@@ -39,3 +39,14 @@ The processing group is divided into 3 parts:
* Data output - sends data to storage. In future version data will also be sent to other tools doing real time stream processing of the data.
Each group contains a process group called "Custom ..." where it is possible to add new processors to the pipeline that will not be overwritten when upgrading to newer versions of SOCTools.
## Performance
The two components that decides the performance of SOCTools are Elasticsearch and Apache NiFi. Both components are highly scalable by adding more nodes to the cluster.

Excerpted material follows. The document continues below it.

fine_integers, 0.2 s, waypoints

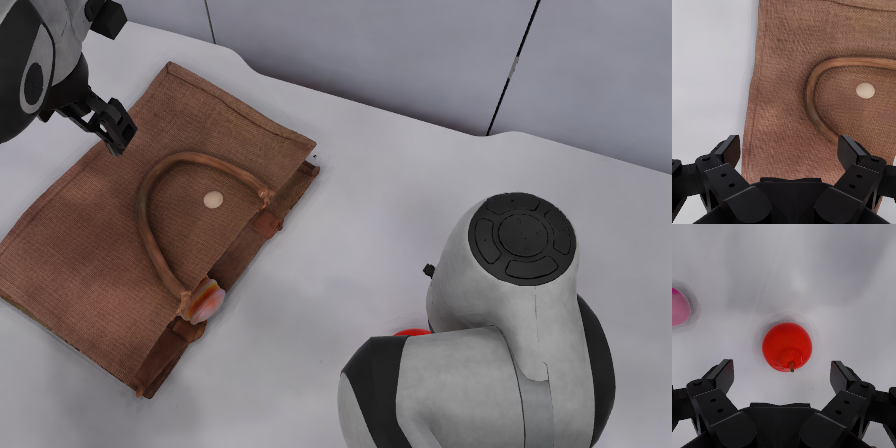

There are reports of NiFi being scaled to handle petabytes of data per day in a large cluster, [Processing one billion events per second with NiFi](https://blog.cloudera.com/benchmarking-nifi-performance-and-scalability/). The performance of NiFi depends heavily on the type and number of processors in the pipeline. The enrichment pipeline used in SOCTools is quite CPU intensive but it utilizes flow record processing in Nifi which means that multiple log entries of the same type are grouped together to improve performance.
Uninett is using [Humio](https://www.humio.com/) instead of Elasticsearch for storing logs, but has a pilot installation of Apache Nifi running the same pipeline as the one in SOCTools. The current setup is 6 virtual servers running on 4 physical servers. The HW specification of the virtual servers are:
* CPU: 12 cores
* Memory: 8GB
* Disk: 40GB
This setup processes around 7K events per second of production data per second during peak hours. During performance testing we have been able to add an additional 17K events per second of test traffic before NiFi starting to show performance issues. This translates to more than 1.1TB of data per day.